Not every recommendation issued by the DOJ had to do with racial justice or diversity.

The DOJ also recommended that law enforcement agencies “invest in anti-violence workforce development,” “engage key people with empathy and accountability” and “set aside funding for new stakeholders and strategies,” among other things.

LOUISVILLE, KY - APRIL 10: A law enforcement officer carries a roll of crime scene tape after a gunman opened fire at the Old National Bank building on April 10, 2023 in Louisville, Kentucky. According to reports, there are multiple fatalities and injuries. The shooter died at the scene.

(Photo by Luke Sharrett/Getty Images)

CCJ’s funders have supported racial justice initiatives similar to those found in the DOJs roadmap.

Arnold Ventures, a for-profit philanthropy outfit and one of the largest funders of the CCJ, donated $175,075 to the Bail Project between 2018 and 2019, according to its grant database. It also  gave more than $2.3 million to CCJ between 2020 and 2024.

The Bail Project is a group that bonds people out of jail. The organization’s Indianapolis chapter bailed out a man with an extensive criminal history who went on to commit a homicide in 2021, Fox 59 reported.

Bail funds across the country have released individuals who later went on to commit violent crimes.

Arnold Ventures has also poured millions into other efforts promoting racial equity in the criminal justice system, according to its grant database.

The organization, for example, gave $512,500 to the University of Pittsburgh in 2022 to “support the advancement of racially equitable policies and practicies [sic] in prosecutors’ offices.” One of the grants Arnold Ventures gave to the CCJ was to aid it in “identifying reforms that can safely reduce incarceration and racial disparities.”
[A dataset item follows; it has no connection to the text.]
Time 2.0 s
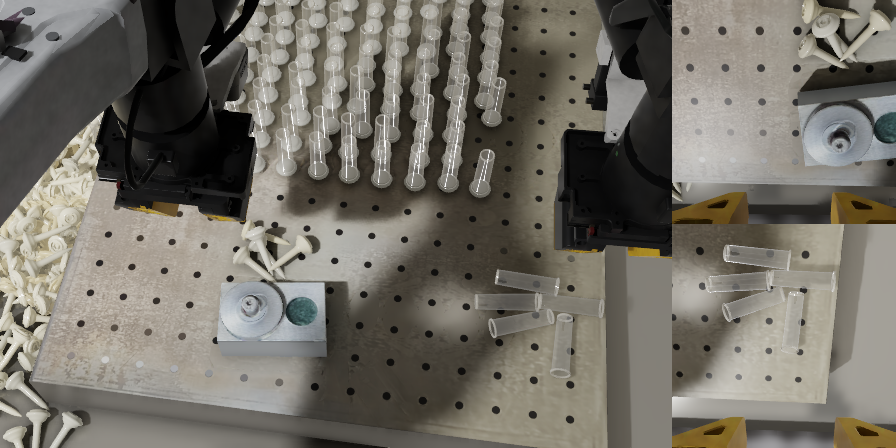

The Ford Foundation, another major supporter of the CCJ, has been working to reduce the number of people sent to prison in light of “the disproportionate and brutal impact of the criminal justice system on poor, Black and Latinx communities.” The foundation doesn’t focus on reducing the number of crimes committed but rather on reducing the number of convicts sentenced to prison, according to its website.

The Ford Foundation gave the CCJ $200,000 in 2021 “for research and communications … to simultaneously reduce racial and ethnic disparities and correctional populations,” according to the organization’s tax filing.

Pew Charitable Trusts, another of the CCJ’s backers, boasts about working on “reducing admissions to and the length of time people spend in jail” and “identifying and reforming policies and practices that contribute to disparities based on gender, race, class, ability, and ethnicity.”

The MacArthur Foundation, similarly, funded a program dedicated to reducing jail populations across the country by 50% by 2025. Cities that received funding to reduce their incarcerated populations saw significant increases in violent crime.

The DOJ, Pew Charitable Trusts, the David Rockefeller Fund, the Ford Foundation, Just Trust and Arnold Ventures did not respond to the DCNF’s requests for comment.